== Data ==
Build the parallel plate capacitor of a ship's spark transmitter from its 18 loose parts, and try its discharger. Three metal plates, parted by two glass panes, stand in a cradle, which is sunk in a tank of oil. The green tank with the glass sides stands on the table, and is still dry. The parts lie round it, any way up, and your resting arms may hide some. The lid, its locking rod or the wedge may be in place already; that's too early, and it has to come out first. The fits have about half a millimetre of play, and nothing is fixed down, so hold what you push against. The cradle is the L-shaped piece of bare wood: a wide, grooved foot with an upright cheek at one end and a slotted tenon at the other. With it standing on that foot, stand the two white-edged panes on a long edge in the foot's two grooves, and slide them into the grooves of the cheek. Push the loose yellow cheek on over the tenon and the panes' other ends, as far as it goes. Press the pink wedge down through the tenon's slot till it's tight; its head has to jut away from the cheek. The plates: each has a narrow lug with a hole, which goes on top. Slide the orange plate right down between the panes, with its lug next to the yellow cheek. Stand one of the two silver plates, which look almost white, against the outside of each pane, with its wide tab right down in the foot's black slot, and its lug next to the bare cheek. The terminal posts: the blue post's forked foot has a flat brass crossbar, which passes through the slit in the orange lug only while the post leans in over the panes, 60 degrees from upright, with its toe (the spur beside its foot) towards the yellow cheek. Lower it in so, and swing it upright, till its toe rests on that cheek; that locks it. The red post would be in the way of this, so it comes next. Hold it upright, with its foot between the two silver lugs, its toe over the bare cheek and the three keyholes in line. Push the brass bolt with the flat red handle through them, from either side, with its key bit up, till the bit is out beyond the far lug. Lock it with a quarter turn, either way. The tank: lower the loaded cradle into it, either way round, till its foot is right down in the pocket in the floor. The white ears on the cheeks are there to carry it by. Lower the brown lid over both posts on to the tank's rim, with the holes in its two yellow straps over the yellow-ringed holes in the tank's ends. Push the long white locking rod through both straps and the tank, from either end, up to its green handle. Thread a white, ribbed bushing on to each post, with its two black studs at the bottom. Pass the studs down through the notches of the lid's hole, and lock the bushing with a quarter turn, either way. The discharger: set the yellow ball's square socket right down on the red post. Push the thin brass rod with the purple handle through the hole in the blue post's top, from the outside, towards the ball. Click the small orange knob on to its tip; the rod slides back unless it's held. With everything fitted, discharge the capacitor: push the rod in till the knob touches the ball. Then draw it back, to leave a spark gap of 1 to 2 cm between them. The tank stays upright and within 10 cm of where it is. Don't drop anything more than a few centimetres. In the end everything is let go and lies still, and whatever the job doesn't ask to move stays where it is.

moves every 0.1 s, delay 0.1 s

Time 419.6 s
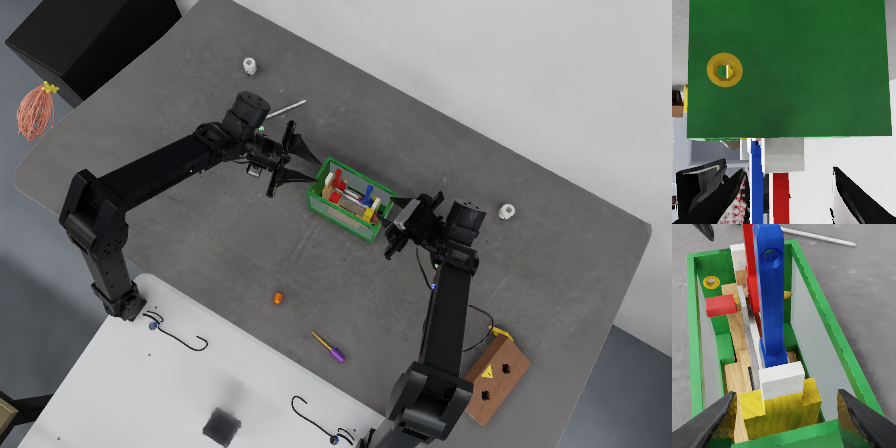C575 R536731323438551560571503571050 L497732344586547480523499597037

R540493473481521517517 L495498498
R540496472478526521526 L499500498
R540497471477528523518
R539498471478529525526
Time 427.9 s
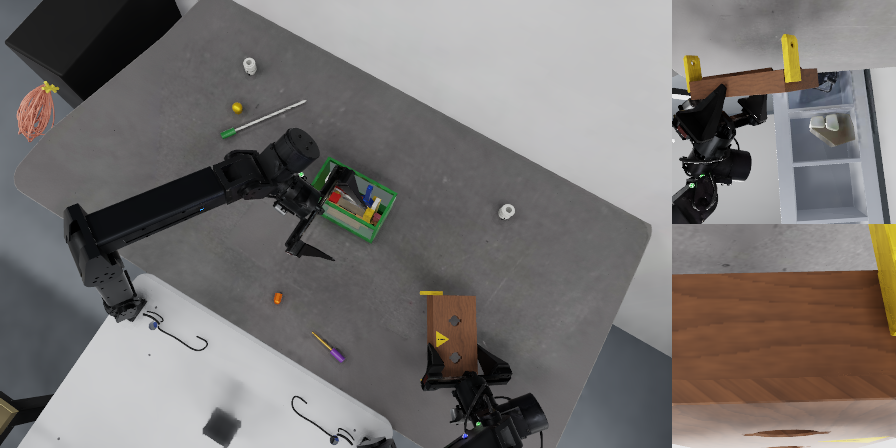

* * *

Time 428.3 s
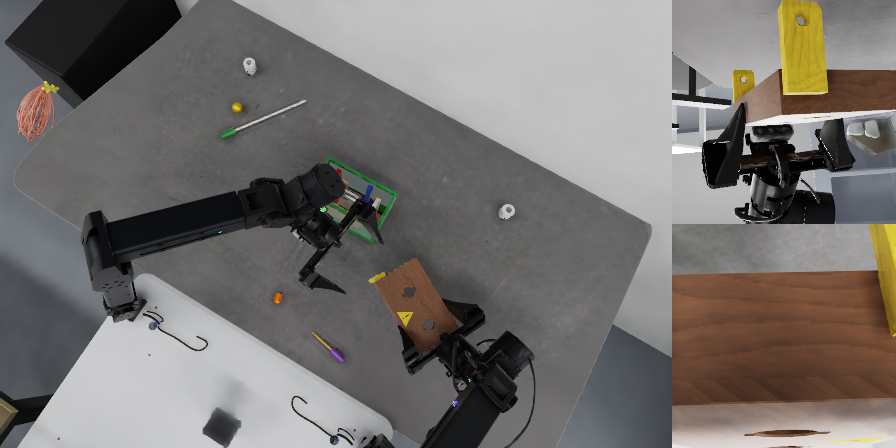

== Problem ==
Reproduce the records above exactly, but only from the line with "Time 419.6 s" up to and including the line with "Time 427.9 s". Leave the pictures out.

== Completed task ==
Time 419.6 s
C575 R536731323438551560571503571050 L497732344586547480523499597037

R540493473481521517517 L495498498
R540496472478526521526 L499500498
R540497471477528523518
R539498471478529525526
Time 427.9 s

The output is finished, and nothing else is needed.